OpenRIFOpenRIF, the Open Research Information Framework, is an open source community devoted to representing expertise ecosystems - all the things we do and all the things we contribute. The community works on developing and promoting interoperable and extensible semantic infrastructure, such as the VIVO Integrated Semantic Framework (VIVO-ISF), an ontology for representing people, works, and the relationships between them; federated databases modeled on PARDI, the Portfolio Analysis and Reporting Data Infrastructure, for research impact and evaluation;and eagle-i, which aims to make  research resources discoverable via a semantic search interface and represents their relationships to scholarly activities.

Annotating the CRAFT Corpus

Web Taxology project

Past projects


The Clinical and Translational Activity Reporting (CTAR) tool was a collaboration Oregon Clinical and Translational Research Institute and the OHSU Library's Ontology Development Group to prototype tool that would collocate and analyze data about research activities across a disparate set of internal and external databases (e.g. IRB, grants and contracts, PubMed). Leveraging MeSH, other terminologies, and simple Natural Language Processing (NLP) techniques, the CTAR prototype identified research activity topics and trends, and their classification as clinical or translational. The tool was intended to increase the OHSU's and the Oregon Clinical and Translational Research Institute's ability to strategically contribute to research outcomes and human health.

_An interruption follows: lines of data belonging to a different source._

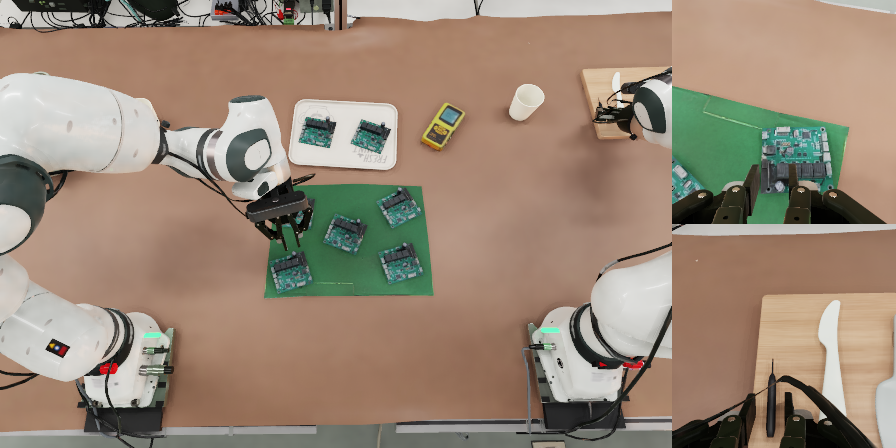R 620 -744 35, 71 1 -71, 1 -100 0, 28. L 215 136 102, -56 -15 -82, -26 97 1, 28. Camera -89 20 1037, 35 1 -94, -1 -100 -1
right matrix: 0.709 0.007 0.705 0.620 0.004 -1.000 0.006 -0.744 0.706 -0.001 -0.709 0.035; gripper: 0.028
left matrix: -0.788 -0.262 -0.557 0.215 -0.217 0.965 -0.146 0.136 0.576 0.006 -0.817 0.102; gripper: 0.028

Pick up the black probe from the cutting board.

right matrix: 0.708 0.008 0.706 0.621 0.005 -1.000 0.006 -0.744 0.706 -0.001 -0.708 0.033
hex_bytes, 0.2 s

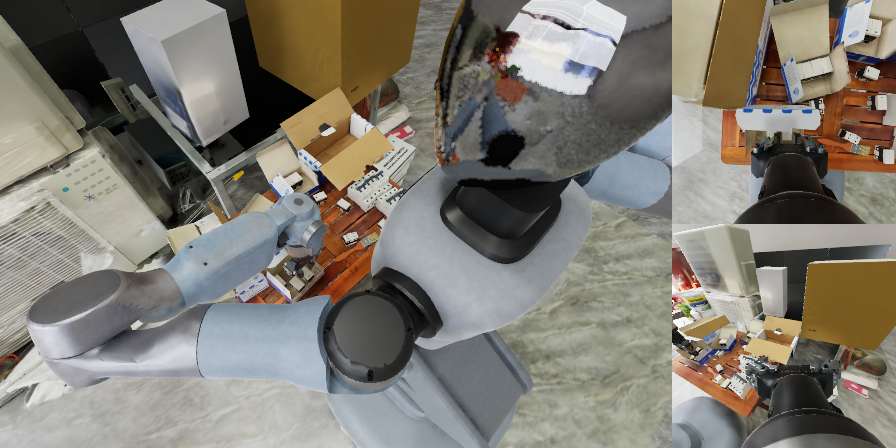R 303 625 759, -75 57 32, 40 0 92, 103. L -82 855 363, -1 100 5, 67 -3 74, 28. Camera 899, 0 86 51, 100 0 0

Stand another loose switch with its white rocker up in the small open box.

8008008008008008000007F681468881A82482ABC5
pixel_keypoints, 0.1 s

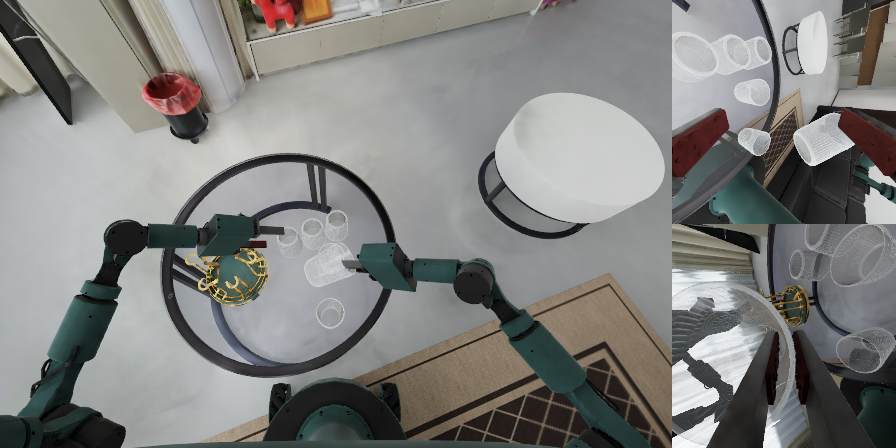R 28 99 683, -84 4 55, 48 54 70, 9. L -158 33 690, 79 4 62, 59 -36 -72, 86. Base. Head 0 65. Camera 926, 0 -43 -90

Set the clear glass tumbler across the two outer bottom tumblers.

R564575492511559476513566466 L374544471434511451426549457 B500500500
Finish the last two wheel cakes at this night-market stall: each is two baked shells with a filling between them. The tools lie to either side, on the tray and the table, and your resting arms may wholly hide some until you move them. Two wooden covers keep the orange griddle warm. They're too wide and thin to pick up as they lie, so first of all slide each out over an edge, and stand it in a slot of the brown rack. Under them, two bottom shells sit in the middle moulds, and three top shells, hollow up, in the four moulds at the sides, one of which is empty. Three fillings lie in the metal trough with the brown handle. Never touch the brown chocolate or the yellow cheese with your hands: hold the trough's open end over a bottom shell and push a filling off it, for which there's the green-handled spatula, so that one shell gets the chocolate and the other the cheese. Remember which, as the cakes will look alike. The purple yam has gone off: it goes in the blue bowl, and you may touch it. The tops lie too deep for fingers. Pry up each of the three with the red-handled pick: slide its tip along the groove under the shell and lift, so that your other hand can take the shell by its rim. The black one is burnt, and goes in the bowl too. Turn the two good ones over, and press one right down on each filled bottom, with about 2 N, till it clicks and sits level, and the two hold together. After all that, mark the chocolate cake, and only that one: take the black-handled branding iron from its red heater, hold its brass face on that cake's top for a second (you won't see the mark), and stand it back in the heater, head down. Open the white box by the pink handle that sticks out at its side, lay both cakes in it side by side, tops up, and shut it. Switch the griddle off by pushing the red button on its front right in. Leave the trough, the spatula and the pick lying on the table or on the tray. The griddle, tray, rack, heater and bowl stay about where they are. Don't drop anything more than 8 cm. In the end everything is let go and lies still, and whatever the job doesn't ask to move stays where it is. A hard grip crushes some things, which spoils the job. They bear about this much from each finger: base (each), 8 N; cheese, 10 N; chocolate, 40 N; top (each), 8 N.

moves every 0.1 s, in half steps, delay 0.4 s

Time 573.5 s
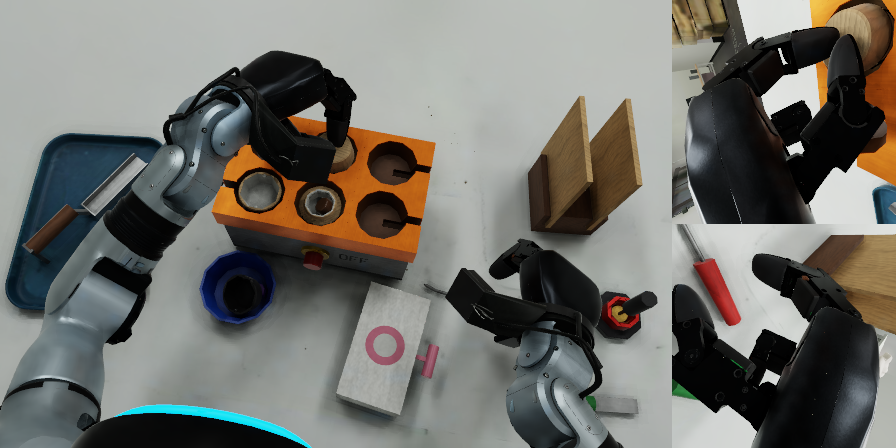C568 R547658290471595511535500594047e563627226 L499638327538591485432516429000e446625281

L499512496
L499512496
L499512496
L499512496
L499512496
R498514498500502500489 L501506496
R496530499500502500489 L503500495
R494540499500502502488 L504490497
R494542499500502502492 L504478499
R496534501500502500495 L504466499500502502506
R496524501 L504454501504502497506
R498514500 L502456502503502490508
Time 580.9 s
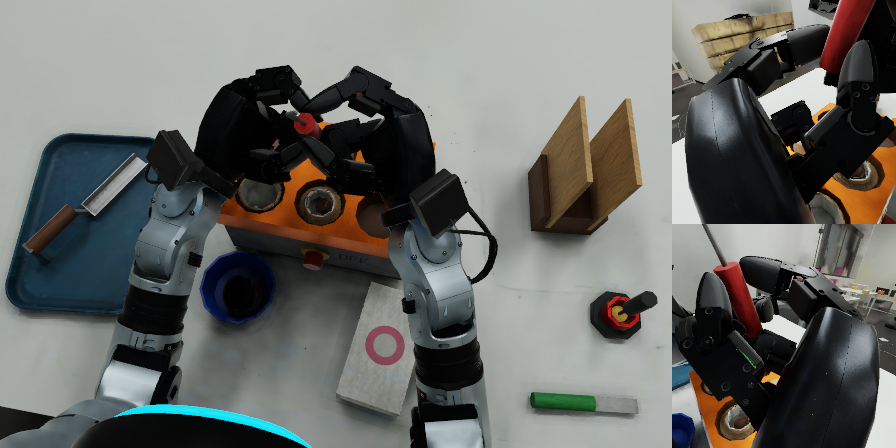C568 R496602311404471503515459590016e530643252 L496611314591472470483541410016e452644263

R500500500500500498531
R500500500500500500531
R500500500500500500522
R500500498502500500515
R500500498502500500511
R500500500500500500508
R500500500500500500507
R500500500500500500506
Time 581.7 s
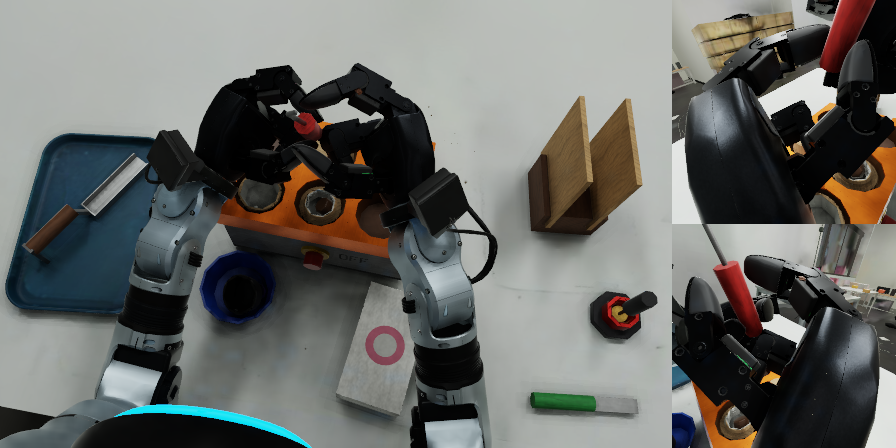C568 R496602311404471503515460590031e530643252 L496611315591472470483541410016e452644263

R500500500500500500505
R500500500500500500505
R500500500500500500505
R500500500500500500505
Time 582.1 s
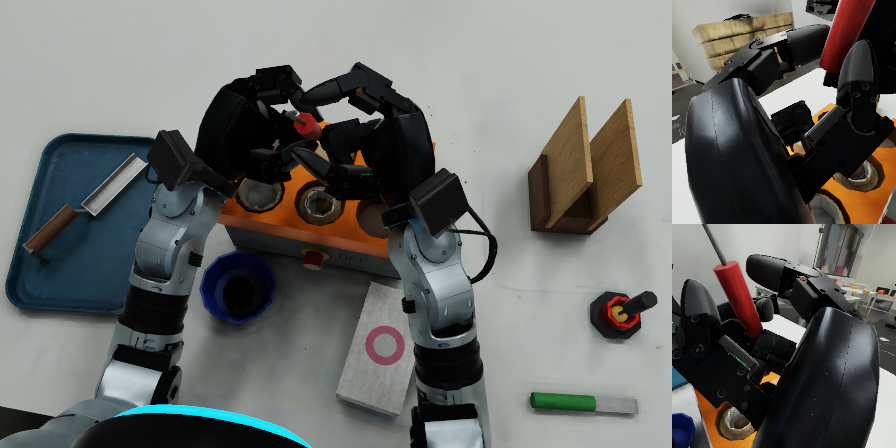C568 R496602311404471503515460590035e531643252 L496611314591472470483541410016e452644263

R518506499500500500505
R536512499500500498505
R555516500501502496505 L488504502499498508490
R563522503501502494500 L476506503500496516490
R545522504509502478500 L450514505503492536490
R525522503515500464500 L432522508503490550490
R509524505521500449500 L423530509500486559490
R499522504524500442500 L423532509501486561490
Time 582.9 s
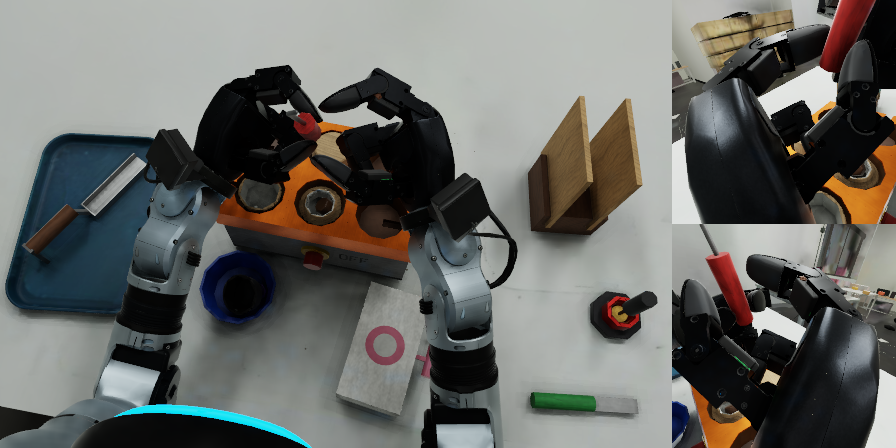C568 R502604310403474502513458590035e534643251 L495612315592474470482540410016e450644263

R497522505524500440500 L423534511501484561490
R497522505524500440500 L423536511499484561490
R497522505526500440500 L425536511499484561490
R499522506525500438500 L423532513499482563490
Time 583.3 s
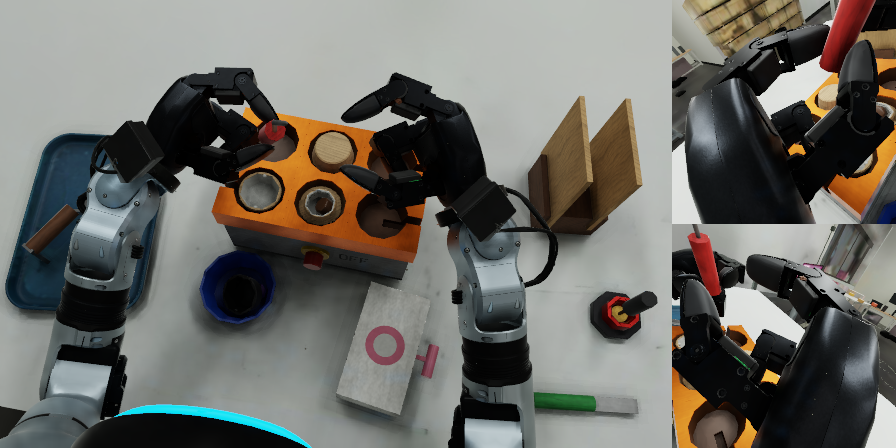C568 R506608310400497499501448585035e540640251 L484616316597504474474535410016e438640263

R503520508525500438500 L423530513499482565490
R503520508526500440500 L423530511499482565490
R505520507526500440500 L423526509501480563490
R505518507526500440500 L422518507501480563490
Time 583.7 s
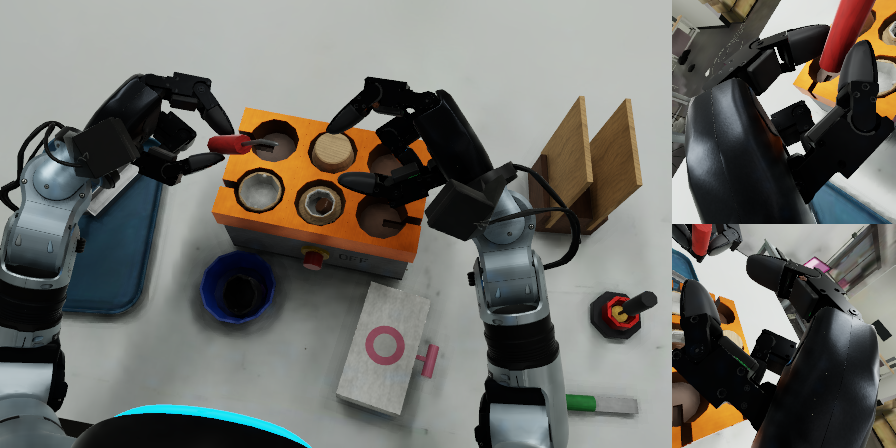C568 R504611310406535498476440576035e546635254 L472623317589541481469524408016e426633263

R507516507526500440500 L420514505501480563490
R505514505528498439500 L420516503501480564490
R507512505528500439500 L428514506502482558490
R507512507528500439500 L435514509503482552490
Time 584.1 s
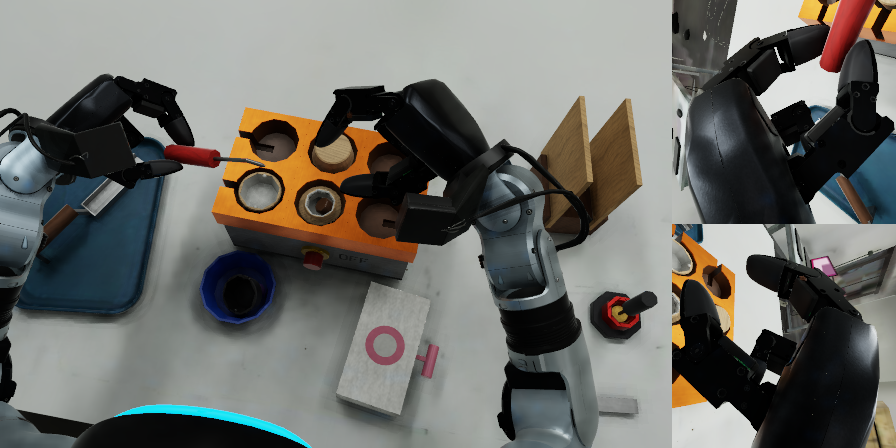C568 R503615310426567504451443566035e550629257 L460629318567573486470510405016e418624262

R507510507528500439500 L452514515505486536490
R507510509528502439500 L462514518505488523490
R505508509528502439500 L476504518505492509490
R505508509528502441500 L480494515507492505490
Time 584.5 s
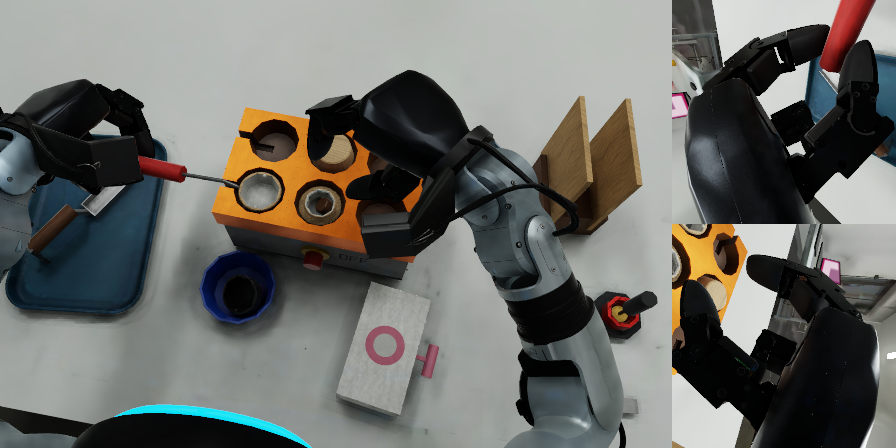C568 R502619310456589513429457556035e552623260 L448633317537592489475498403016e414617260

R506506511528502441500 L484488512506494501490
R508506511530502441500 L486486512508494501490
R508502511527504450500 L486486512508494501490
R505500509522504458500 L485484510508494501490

The CTSAconnect project aimed to integrate information about research activities, clinical activities, and scientific resources by creating an Integrated Semantic Framework (ontology). This new framework facilitated the production and consumption of Linked Open Data (a Semantic Web method of sharing data) about investigators, physicians, biomedical research resources, services, and clinical activities. The goal was to enable software to consume data from multiple sources and allow the broadest possible representation of researchers' and clinicians' activities and research products. Current research tracking and networking systems rely largely on publications, but clinical encounters, reagents, techniques, specimens, model organisms, etc., are equally valuable for representing expertise. CTSAconnect was funded by Booz Allen Hamilton (Grant #CTSA 10-001: 100928SB23) and was a collaboration between members at OHSU, Stony Brook University, Cornell University, Harvard University, University at Buffalo, and the University of Florida, and leveraged the work of eagle-i, VIVO, and ShareCenter.

Data Training

ODG and the OHSU Library hosted two working sessions to address reproducibility and research communication. The goal was to promote interaction between information scientists and research scientists to support enhanced awareness of data stewardship. One session was a "Data Management Open House", where aspects of the data-research cycle were addressed, including issues surrounding research reproducibility and scholarly communication of findings. An interactive data wrangling session was also held, and a paper describing our outcomes is available here.

eagle-i Network 


eagle-i is a free application that makes it easy to discover biomedical research resources at a growing network of universities; more than 50,000 resources are listed and more are added every week. Resource types include model organisms, reagents, core laboratory services, instrumentation, and biospecimens. eagle-i was funded by Booz Allen Hamilton (Grant # 90177520). The Ontology Development Group is responsible for maintaining the OHSU resource data and underlying ontology, and can assist with data entry for OHSU researchers.

Biospecimen Query

This project explored options for enhancing search capabilities for an existing biospecimen search application. Text processing tools were used to map anatomy, pathology, and disease concepts from existing terminologies and ontologies to pathology reports that are currently represented in an unstructured natural text form. The concepts identified in the text were also organized in a relational structure to enable taxonomic and parthood based searches. This was a small exploratory project with a goal of integrating these capabilities in an ongoing effort to expand and integrate OHSU's biospecimen databases. This work was funded by OHSU's Medical Research Foundation.